Il 16 gennaio 2025 il mondo ha perso l'artista nato nel 1946 a Missoula, nel Montana. Il 20 gennaio avrebbe compiuto 79 anni. Condivideva il giorno del compleanno con il suo amato Fellini. E come uno dei suoi Maestri non può essere ridotto a nessun aggettivo che non sia il suo specchio: Lynchiano

Perché il Maestro David Lynch è stato uno dei più grandi autori di tutti i tempi (per alcuni il più grande)

Il 16 gennaio 2025 il mondo ha perso l'artista nato nel 1946 a Missoula, nel Montana. Il 20 gennaio avrebbe compiuto 79 anni. Condivideva il giorno del compleanno con il suo amato Fellini. E come uno dei suoi Maestri non può essere ridotto a nessun aggettivo che non sia il suo specchio: Lynchiano

omaggio a david lynch

Il 4 novembre 2017 la dodicesima edizione della Festa del Cinema di Roma, all’apice degli anni d’oro della Direzione artistica di Antonio Monda, si animava di una folla composta da genti di ogni genere, tutti coll’abito della domenica, accorsi in massa all’Auditorium Parco della Musica per salutare, guardare da vicino e possibilmente alzare il braccio e rivolgere anche solo una domanda a lui: David Keith Lynch, noto semplicemente come David Lynch, artista americano nato in Montana il 20 gennaio 1946, poco dopo la fine della Seconda Guerra Mondiale, e deceduto oggi, 16 gennaio 2025 nella sua amata Los Angeles, mentre Hollywood e la Città degli Angeli restano sconvolte dalla più indomabile serie di incendi mai registrata nei suoi annali, che si parli del ‘900 o meno che mai del nuovo Millennio. Scegliere quel giorno a Roma per cominciare potrebbe suonare più o meno arbitrario. Ma già che descrivere l’estro e il genio, vita morte e miracoli audiovisivi di uno dei più rivoluzionari artisti mai vissuti in una sola pagina non è che un atto sentimentale, carico di gratitudine e cordoglio, possiamo anche supporre che quelle immagini e quelle parole della masterclass romana non rappresentino un punto a caso, bensì un momento profondamente meditato, soppesato e regalato agli estimatori, gli studiosi e i fan con l’attenzione, l’amore e la cura di un uomo che aveva scelto ogni singolo vocabolo, e perfino ogni silenzio, perché restassero oltre lo spazio e il tempo, l’emozione e il presente.

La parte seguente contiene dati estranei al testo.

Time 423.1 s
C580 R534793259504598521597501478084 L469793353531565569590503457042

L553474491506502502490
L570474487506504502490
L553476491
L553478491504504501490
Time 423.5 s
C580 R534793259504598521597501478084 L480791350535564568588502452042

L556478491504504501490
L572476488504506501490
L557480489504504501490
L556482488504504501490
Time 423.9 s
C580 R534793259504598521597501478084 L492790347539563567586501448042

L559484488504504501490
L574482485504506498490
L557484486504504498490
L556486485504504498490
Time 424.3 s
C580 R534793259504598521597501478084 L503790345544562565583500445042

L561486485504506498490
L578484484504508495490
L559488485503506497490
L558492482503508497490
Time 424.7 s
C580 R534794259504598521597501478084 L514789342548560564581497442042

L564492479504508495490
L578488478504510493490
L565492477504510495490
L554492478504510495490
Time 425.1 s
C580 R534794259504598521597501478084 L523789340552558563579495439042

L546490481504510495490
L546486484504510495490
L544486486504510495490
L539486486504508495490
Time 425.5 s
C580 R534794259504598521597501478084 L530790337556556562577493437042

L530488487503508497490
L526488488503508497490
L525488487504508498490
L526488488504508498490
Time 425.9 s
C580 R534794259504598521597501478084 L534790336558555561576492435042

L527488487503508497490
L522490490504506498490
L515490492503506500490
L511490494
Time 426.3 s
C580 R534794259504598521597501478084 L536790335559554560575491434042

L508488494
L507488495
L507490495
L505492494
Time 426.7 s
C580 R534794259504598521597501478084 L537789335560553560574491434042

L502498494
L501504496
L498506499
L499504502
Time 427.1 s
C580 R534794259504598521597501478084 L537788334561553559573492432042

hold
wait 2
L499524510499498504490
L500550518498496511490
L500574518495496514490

Sembrano solo pochi giorni fa ma era l’estate scorsa, per la precisione agosto del 2024 quando tra le news d’Italia e d’oltreoceano iniziava a circolare un comunicato redatto dallo stesso David Lynch: raccontava di essere affetto da un enfisema polmonare e per questo non potere più lasciare la sua casa e il suo Studio per essere materialmente presente su di un set propriamente detto, eppure di non avere alcuna intenzione di «andare in pensione». Al tempo stesso rivelava di avere iniziato a fumare sigarette dall’età di otto anni e di non aver mai smesso se non da poco, oborto collo. E se solo intransigenti e benpensanti potevano aspettarsi una pubblica condanna di questa forma di dipendenza oggettivamente malsana, anche nel tempo della massima caccia alla streghe David Lynch ha ribadito invece, per l’ennesima volta di non provare rimpianti né rimorsi ma trovare perfettamente naturale che quel vizio che ha sempre tanto amato, dovesse ora comportare un prezzo. L’ironia ineffabile e la proverbiale grazia della sua comunicazione ci aveva fatto credere, sperare o forse illudere che le sue condizioni non fossero poi di una gravità estrema, e avremmo continuato ancora a lungo a sorprenderci di fronte alla sua ultima, imprevedibile iniziativa (per citare una tra tante, la sua attività come meteorologo, dedito a video previsioni del tempo fino alle fine del 2022, intese naturalmente sia in chiave surrealista, o di Teatro dell’Assurdo, che in senso hegeliano e in fondo, perfino in senso stretto).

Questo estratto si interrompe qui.